An early prototype of a cross‑platform (Windows and Linux) desktop application for managing your development workflow. Built using Kotlin Multiplatform and JetBrains Compose Multiplatform, the app provides a dark, minimalistic interface and works both online and offline thanks to a local SQLite database.
- User accounts: Users can register and sign in. Passwords are never stored in plain text; instead a SHA‑256 hash is persisted.

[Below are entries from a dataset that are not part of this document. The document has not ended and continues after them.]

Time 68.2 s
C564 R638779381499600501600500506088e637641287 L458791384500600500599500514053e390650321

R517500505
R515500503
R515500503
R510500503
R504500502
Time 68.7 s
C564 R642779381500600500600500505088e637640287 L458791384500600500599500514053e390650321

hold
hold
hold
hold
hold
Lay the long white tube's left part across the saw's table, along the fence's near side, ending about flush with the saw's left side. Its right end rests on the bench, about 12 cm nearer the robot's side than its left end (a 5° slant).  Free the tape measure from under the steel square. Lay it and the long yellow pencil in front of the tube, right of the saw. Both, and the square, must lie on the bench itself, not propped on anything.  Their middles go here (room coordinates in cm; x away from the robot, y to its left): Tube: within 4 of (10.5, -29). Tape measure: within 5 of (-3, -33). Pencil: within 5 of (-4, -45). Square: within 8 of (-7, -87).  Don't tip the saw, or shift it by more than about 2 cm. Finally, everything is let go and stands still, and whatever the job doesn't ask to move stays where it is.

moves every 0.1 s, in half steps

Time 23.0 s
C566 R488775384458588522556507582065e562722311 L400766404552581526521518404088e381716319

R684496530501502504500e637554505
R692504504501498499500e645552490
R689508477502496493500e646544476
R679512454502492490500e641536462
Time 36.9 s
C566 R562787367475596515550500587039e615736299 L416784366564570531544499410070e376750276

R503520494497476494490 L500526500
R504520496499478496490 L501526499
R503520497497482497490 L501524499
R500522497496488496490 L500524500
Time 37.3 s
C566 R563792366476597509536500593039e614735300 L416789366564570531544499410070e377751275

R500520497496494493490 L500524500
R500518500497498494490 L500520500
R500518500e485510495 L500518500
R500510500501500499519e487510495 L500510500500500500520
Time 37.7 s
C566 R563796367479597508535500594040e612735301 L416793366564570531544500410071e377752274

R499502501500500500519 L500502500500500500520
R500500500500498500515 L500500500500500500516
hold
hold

- Offline storage: All user data lives in a local SQLite file (
life_assistant.db). The application automatically creates the database and table on first launch. No network connection is required to use the core features. - Package management: Detects common package managers on both Linux (APT, DNF, Pacman, Zypper, Snap) and Windows (Winget, Chocolatey, Scoop). You can install or remove packages directly from the UI. In this prototype the commands run in “dry‑run” mode (they print what would be executed rather than modifying the system). You can extend [
PackageManager][src] to support other package managers or to perform real installations. - Development automation: Basic helpers for opening a project in IntelliJ IDEA and running a sequence of Git commands (
git add,git commitandgit push). The output of each operation is shown in the interface. TheAutomationServicecan be extended to support more complex interactions with IDEs and version control systems. - Command executor: A simple shell command runner for miscellaneous tasks. The command runs in a separate process, and the combined stdout/stderr is displayed.
- Dark, minimal UI: The Compose UI uses a custom dark colour palette that is easy on the eyes. The layout is kept clean and uncluttered.
This repository does not include a Gradle wrapper. To build and run the application you will need to install Gradle (version 7.6 or later) and JDK 11 on your system. Once installed, run the following commands from the root of the life_assistant_app directory:
gradle build # compile the project and download dependencies
gradle run # launch the desktop applicationOn Linux you may need to adjust file permissions for the SQLite database file (life_assistant.db) so the application can create and write to it. On Windows the database is created in the working directory when the app starts.
Warning: The command executor and Git automation features invoke system processes. Be careful when entering arbitrary commands or running Git commands on repositories without a configured remote – errors will be returned to the UI. In a production assistant you would likely sandbox or restrict command execution.
This prototype is intentionally simple. Potential areas for expansion include:
- Adding a network layer with Ktor to synchronise tasks and settings to a server when online.
- Supporting more IDEs (e.g. VS Code) and deeper automation via their plugin APIs.
- Building installers for Windows and Linux using the Compose Multiplatform native packaging tooling.
- Adding mobile or web targets via Kotlin Multiplatform’s additional targets.
If you clone or fork this project, please keep in mind that running and pushing Git commands may require you to configure authentication for your own GitHub account.